I think it does because it creates a adds a dimension to the loss that will disproportionately affect the assessment that of risk. For one, this added dimension has only a downside. Think of an auto insurance company who operates in no-fault States. Their behavior (and by extension, the policies they offer) is changed because the risk they incur is higher despite their customer being a good driver. (The analogy being a “good” company still gets punished in the form of less investment under the proposed rules because the risk to the investor is increased).
Second, while people are well attuned to think about risk, they are very bad at judging it. That’s why the fund managers are not generally capable of out performing the market for extended periods. They are either not as savvy as you assume or work under such constraints that they can’t use it to their advantage. Behavioral psychology/economics shows that people are disproportionately risk-adverse so if you think increased risk without an even higher commensurate increase in reward, they tend to avoid taking on any extra risk.
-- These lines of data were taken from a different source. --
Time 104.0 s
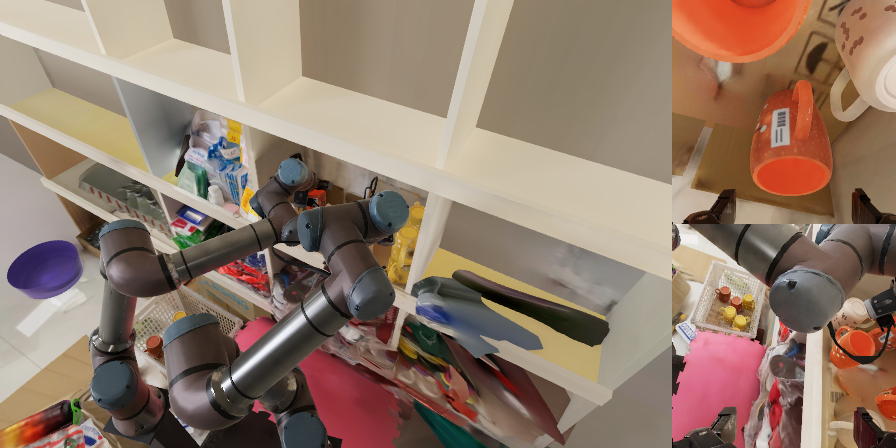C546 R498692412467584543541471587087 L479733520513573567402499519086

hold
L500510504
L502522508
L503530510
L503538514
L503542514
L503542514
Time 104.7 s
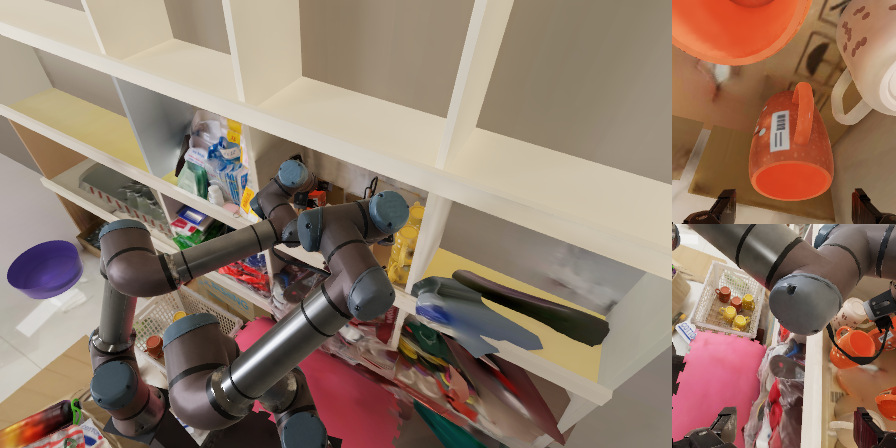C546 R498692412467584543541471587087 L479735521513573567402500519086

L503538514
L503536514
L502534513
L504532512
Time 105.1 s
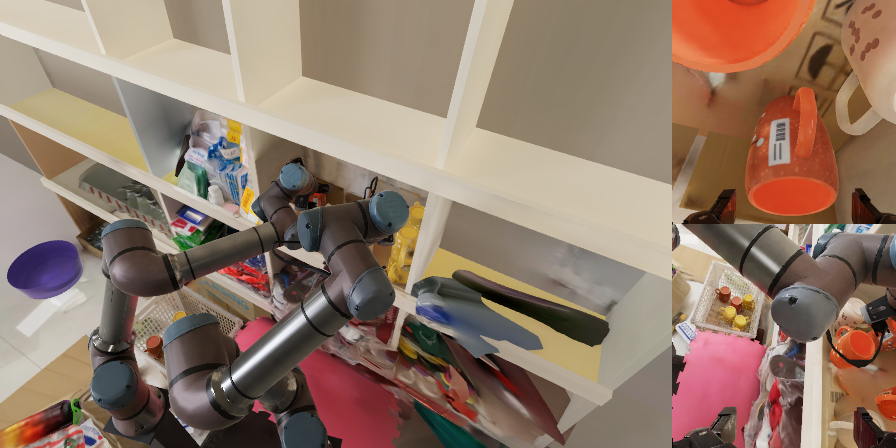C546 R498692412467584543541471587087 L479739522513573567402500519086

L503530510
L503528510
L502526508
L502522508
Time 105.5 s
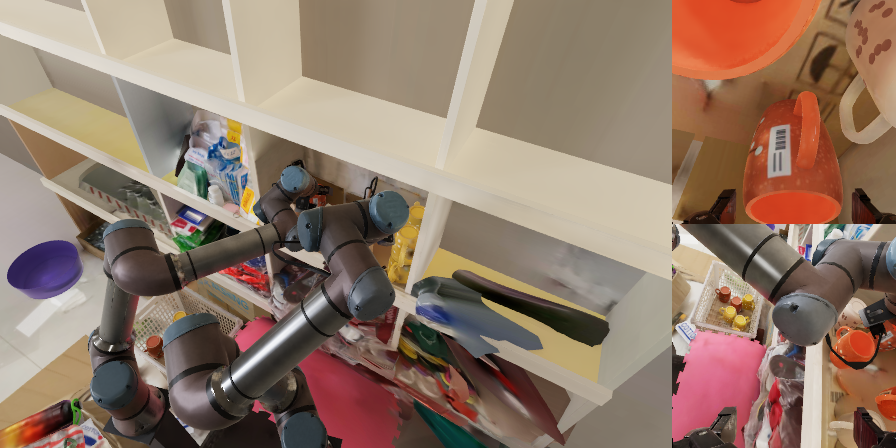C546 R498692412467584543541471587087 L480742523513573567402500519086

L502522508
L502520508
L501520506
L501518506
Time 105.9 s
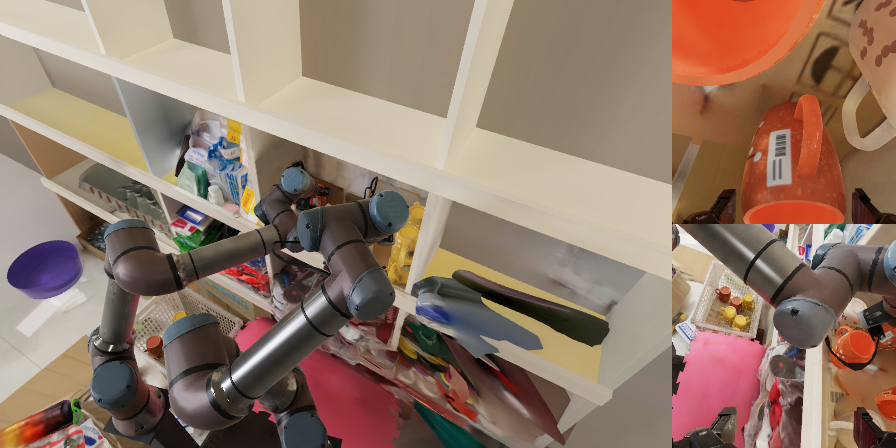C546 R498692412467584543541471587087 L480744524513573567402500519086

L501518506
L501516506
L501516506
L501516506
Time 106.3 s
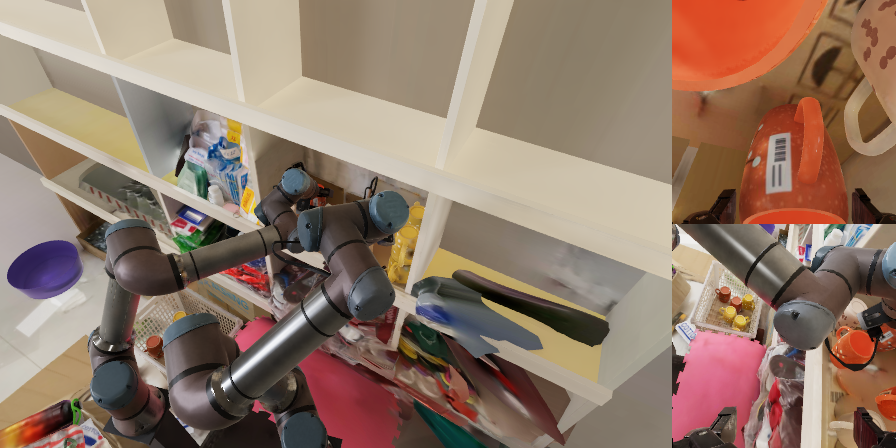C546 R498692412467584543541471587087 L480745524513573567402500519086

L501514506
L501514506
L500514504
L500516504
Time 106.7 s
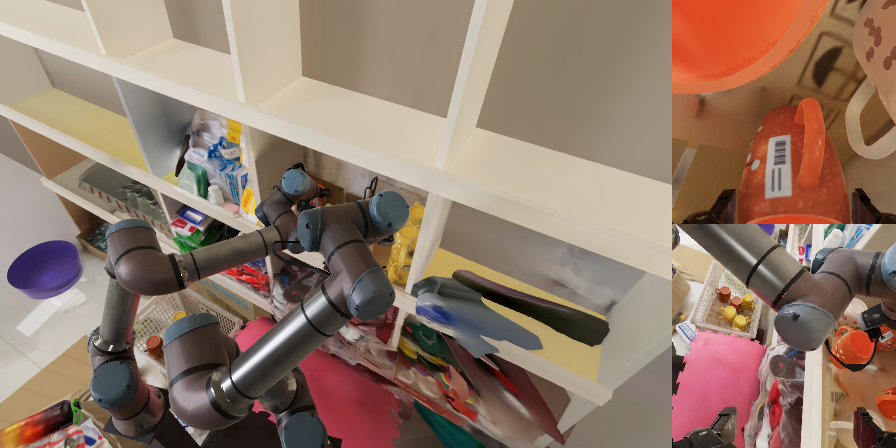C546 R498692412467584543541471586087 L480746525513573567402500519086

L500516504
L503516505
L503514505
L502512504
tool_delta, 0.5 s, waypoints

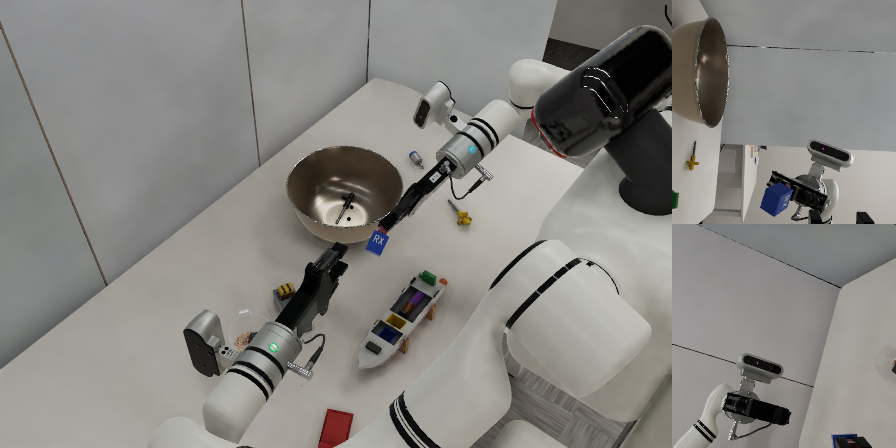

You are responsible for your property. If you own stock, you own part of a company so you are responsible for its actions. In the case of mutual funds, it's the funds' job to understand the businesses it invests in for you. There could be an exception for non-voting stock though.
Well this is just false. You are not at all responsible for a company’s actions just because you are a shareholder. HN is evidently quite out of its depth with these kinds of threads.
Just to underscore what was previously stated, I think this philosophy would drastically change the paradigm. I’m guessing it would severely restrict the money flowing into stocks which would have repercussions in other areas like pensions etc. Point being, I don’t think it can just be layered onto the existing system without serious blowback.
As I wrote, there could be an exception for non-voting stock. At least temporarily.
But ultimately, it's supposed to change the paradigm. Because currently the economy is run by paperclip maximizers that no human is held responsible for. Which is not ideal.
Non voting shares are a minority already. Combine that with the fact that literally trillions of dollars would be aligned against such a idea, i fear it unfortunately relegates it to a thought experiment rather than a pragmatic policy proposal.
The difference here is that you would be uniting all business interests. Normally they are a fractured group with competing interests. It would take a truly revolutionary movement to enact that kind of change. Not impossible, but also not no particularly likely.
One of my more radical political views is I'm 100% behind a corporate death penalty, as well as direct personal criminal consequences for company principals that engage in fraud or similar.
The sad reality of the world is that once a business is past a threshold of power, it's nearly impossible to hold them accountable. Craven sociopaths know they can do what they do, and worst case, suffer some bad press while they move on to the next thing, banking 100's of millions the whole way.
Make those people truly terrified of the consequences of their actions and politics will be utterly transformed.
Humans are taxed on their income. Corporations are taxed on their profits (they deduct their expenses).
Corporations can be taxed on the money coming in, that would look like a sales tax or VAT. The problem with that tax is it falls on the consumer (since what really matters is which transaction you tax, not which side pays the tax).
But this brings me to a solution to the corporate tax avoidance issue that has already been figured out by economists, but rarely gets discussed.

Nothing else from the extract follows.